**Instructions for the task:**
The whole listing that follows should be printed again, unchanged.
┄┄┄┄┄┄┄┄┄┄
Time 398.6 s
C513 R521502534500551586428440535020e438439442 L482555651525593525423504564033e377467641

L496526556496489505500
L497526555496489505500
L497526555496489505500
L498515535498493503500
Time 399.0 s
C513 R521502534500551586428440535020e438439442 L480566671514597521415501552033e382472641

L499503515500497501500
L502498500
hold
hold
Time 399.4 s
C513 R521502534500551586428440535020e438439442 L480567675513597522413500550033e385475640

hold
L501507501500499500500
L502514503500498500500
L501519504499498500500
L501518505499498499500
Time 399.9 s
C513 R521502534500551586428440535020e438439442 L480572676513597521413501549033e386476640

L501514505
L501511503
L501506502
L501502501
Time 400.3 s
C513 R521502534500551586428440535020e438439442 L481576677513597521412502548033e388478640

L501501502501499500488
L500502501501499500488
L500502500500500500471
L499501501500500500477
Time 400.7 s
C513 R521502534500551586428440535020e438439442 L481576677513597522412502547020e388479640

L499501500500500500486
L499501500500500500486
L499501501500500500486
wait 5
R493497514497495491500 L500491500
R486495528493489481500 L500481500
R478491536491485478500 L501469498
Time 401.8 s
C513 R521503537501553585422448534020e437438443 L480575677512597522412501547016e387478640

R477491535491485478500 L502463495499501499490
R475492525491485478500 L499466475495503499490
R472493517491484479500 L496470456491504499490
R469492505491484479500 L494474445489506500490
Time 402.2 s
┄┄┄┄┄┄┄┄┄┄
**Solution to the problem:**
Time 398.6 s
C513 R521502534500551586428440535020e438439442 L482555651525593525423504564033e377467641

L496526556496489505500
L497526555496489505500
L497526555496489505500
L498515535498493503500
Time 399.0 s
C513 R521502534500551586428440535020e438439442 L480566671514597521415501552033e382472641

L499503515500497501500
L502498500
hold
hold
Time 399.4 s
C513 R521502534500551586428440535020e438439442 L480567675513597522413500550033e385475640

hold
L501507501500499500500
L502514503500498500500
L501519504499498500500
L501518505499498499500
Time 399.9 s
C513 R521502534500551586428440535020e438439442 L480572676513597521413501549033e386476640

L501514505
L501511503
L501506502
L501502501
Time 400.3 s
C513 R521502534500551586428440535020e438439442 L481576677513597521412502548033e388478640

L501501502501499500488
L500502501501499500488
L500502500500500500471
L499501501500500500477
Time 400.7 s
C513 R521502534500551586428440535020e438439442 L481576677513597522412502547020e388479640

L499501500500500500486
L499501500500500500486
L499501501500500500486
wait 5
R493497514497495491500 L500491500
R486495528493489481500 L500481500
R478491536491485478500 L501469498
Time 401.8 s
C513 R521503537501553585422448534020e437438443 L480575677512597522412501547016e387478640

R477491535491485478500 L502463495499501499490
R475492525491485478500 L499466475495503499490
R472493517491484479500 L496470456491504499490
R469492505491484479500 L494474445489506500490
Time 402.2 s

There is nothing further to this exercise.